Lee Spector (lspector@hampshire.edu), 2018

Numeric expressions

Write and evaluate expressions that combine numbers, like (+ 1 2) and (* 1.23 2).

Try all of the functions in the "Arithmetic" section of the Clojure cheat sheet.

Try nested expressions that use several functions, like (+ 1 (* 2 3)).

Try doing things with ratios like 1/3, and functions that can take any number of arguments, like +, which you can use like (+ 1 2 3 4 5).

Try using enormous numbers and tiny numbers, and seeing what produces errors and what doesn't.

Write and evaluate an expression that calculates the number of seconds in a year.

Random numeric expressions

Write and evaluate expressions that use rand-int, which returns random integers, and rand, which returns random floating-point numbers.

Try combining these with arithmetic functions in complex expressions.

Expressions with local variables

Write and evaluate expressions that use let to bind symbols to numbers, and then combine those numbers using arithmetic functions, like:

(let [x 2
happiness 3]
(+ (* x x) happiness))

Experiment with expressions that bind the same symbol many times, like:

(let [x 0
x (+ x 1)
x (* x 100)
x (/ x 20)]
x)

Write and evaluate an expression that uses let to bind diameter to some value and then returns the area of a circle with that diameter.

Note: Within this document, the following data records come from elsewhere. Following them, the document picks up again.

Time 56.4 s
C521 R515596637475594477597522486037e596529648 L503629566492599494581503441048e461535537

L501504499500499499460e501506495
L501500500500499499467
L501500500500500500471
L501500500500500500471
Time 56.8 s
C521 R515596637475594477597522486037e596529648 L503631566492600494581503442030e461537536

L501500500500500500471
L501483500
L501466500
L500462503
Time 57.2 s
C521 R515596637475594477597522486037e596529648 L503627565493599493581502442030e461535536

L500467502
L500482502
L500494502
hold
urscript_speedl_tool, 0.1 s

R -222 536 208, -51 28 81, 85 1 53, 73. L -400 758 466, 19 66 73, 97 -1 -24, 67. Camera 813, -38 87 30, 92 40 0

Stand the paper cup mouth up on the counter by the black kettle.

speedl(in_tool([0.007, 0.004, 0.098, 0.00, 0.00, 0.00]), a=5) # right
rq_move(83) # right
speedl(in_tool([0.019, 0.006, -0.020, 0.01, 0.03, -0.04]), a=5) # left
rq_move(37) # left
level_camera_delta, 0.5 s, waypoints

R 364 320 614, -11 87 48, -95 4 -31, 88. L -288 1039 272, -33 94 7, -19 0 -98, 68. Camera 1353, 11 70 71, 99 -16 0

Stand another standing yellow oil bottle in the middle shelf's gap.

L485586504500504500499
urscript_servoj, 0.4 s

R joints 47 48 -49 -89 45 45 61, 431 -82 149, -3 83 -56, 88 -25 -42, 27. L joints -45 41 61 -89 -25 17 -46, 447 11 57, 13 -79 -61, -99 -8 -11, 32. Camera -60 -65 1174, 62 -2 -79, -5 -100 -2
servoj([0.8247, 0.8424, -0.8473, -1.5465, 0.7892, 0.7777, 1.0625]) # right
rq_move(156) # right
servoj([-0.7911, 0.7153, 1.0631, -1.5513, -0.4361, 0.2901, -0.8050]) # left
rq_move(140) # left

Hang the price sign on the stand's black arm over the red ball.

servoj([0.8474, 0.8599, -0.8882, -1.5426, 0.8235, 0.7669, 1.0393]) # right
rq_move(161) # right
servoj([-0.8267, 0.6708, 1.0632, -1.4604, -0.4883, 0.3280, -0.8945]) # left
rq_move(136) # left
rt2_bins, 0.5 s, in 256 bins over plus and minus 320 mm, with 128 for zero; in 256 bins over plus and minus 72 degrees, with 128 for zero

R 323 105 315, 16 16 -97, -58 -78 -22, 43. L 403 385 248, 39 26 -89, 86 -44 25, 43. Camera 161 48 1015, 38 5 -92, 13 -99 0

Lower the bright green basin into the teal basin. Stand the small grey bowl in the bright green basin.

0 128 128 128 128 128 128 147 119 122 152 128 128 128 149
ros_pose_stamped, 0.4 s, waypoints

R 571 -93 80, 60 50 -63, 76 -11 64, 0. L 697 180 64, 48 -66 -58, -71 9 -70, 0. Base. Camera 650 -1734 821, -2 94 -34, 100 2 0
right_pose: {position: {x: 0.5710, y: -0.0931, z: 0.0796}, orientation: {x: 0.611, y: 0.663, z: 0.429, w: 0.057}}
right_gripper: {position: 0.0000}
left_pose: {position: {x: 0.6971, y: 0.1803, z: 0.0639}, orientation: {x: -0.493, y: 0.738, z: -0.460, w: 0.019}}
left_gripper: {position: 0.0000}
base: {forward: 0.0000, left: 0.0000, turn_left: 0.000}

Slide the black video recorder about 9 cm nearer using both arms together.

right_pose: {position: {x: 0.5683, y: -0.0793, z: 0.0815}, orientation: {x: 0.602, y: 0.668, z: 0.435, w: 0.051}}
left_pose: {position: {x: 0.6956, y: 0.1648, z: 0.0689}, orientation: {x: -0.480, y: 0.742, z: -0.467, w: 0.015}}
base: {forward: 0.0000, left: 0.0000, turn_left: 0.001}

Write and evaluate arithmetic expressions for other formulas that you remember (or look some up if you don't remember any).

Write and evaluate expressions that use the "threading" macros -> and ->> to express arithmetic expressions in sequental order, like:

(-> 95
(+ 5)
(* 2)
(- 1))

which is an alternative syntax for (- (* (+ 95 5) 2) 1).

Evaluate the same expressions with ->> substituted for -> and vice versa, and compare the results.

Threading can be used with any data types, not just numbers, so when you are familiar with other types, try rewriting nested expressions that involve them using threading.

Logical/Boolean expresions

Write and evaluate expressions that combine true and false (which are also called "Boolean" values) using and, or, and not, like (and true (not false)).

Arithmetic comparisons and tests

Write and evaluate expressions that use the arithmetic comparison functions ==, <, >, <=, >=, which take numbers and return Boolean values.

Write and evaluate expressions that use numerical test functions such as zero?, pos?, neg?, even?, and odd?.

Conditional numeric expressions

Write and evaluate expressions that use let to bind symbols to numbers (maybe from expressions that return numbers) and then if to return different things depending on comparisons among the numbers (maybe involving Boolean combinations as well), like:

(let [choice (rand-int 100)]
(if (and (> choice 42)
(not (odd? choice)))
(/ choice 2)
choice))

Write and evaluate expressions that use cond and case rather than if.

Vectors of numbers

Write and evaluate expressions that combine vectors of numbers (like [1 2 3] and [99 -1.23 0 123454321]) with functions like concat, rest, distinct, flatten, reverse, shuffle, and interleave.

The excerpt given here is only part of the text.